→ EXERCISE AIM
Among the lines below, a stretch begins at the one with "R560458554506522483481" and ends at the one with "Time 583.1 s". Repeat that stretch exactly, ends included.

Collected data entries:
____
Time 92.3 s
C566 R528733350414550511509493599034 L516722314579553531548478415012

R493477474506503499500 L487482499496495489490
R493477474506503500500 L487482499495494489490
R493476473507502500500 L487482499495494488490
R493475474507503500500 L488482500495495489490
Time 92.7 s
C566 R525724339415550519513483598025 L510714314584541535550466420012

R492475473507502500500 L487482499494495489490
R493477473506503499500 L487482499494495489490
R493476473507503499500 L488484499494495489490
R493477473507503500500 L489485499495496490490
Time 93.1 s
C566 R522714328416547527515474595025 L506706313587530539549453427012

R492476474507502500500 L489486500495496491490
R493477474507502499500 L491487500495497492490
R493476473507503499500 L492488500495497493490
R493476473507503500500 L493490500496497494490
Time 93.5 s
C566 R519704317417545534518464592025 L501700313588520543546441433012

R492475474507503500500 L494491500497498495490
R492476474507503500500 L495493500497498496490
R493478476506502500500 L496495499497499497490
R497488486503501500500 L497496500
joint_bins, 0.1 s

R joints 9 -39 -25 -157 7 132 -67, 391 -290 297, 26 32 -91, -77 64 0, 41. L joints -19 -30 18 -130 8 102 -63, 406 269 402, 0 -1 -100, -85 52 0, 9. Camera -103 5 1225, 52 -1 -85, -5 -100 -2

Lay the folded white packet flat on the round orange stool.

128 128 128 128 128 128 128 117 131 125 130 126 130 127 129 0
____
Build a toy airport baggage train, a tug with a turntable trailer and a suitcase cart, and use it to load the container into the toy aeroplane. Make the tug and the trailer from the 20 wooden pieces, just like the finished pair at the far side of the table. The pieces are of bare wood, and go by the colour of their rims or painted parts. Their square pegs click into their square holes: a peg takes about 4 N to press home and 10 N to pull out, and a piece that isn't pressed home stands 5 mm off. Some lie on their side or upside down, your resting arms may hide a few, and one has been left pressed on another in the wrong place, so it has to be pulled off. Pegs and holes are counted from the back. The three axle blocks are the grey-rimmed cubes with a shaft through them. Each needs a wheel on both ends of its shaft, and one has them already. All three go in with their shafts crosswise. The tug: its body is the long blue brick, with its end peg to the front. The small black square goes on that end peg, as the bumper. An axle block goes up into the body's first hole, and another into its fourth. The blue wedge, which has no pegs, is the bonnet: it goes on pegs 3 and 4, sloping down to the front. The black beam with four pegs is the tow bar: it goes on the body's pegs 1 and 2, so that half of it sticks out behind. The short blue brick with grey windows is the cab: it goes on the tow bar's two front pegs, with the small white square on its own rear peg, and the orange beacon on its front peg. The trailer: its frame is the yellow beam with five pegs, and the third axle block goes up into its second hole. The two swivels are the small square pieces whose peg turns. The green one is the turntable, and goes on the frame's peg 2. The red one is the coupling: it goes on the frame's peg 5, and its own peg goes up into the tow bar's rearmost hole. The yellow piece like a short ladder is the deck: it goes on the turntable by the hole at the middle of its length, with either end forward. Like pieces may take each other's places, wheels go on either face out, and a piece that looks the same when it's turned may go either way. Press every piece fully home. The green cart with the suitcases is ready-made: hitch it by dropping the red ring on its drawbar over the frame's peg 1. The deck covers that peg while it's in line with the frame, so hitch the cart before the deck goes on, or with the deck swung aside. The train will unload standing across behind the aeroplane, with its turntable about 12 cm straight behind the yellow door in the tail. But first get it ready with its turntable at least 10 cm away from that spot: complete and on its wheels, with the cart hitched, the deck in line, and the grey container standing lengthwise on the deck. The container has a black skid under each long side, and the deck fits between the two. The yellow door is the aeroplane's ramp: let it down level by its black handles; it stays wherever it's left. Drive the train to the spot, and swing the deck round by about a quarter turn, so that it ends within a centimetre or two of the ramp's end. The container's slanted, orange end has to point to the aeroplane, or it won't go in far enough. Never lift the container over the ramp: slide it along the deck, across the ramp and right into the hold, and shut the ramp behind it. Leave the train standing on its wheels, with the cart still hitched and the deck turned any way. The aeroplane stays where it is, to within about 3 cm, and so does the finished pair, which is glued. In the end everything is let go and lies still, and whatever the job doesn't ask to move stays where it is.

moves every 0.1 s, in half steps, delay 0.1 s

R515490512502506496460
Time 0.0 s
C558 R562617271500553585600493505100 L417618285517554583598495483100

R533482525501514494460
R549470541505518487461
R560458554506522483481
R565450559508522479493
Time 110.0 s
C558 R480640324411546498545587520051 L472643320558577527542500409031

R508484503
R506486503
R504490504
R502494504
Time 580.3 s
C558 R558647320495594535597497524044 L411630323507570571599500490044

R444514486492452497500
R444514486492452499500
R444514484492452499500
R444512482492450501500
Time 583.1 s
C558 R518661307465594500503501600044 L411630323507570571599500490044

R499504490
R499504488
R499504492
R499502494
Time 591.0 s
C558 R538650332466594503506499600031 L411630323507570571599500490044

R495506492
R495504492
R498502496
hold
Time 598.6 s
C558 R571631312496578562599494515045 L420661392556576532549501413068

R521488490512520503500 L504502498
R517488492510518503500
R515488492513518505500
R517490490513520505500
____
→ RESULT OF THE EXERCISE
R560458554506522483481
R565450559508522479493
Time 110.0 s
C558 R480640324411546498545587520051 L472643320558577527542500409031

R508484503
R506486503
R504490504
R502494504
Time 580.3 s
C558 R558647320495594535597497524044 L411630323507570571599500490044

R444514486492452497500
R444514486492452499500
R444514484492452499500
R444512482492450501500
Time 583.1 s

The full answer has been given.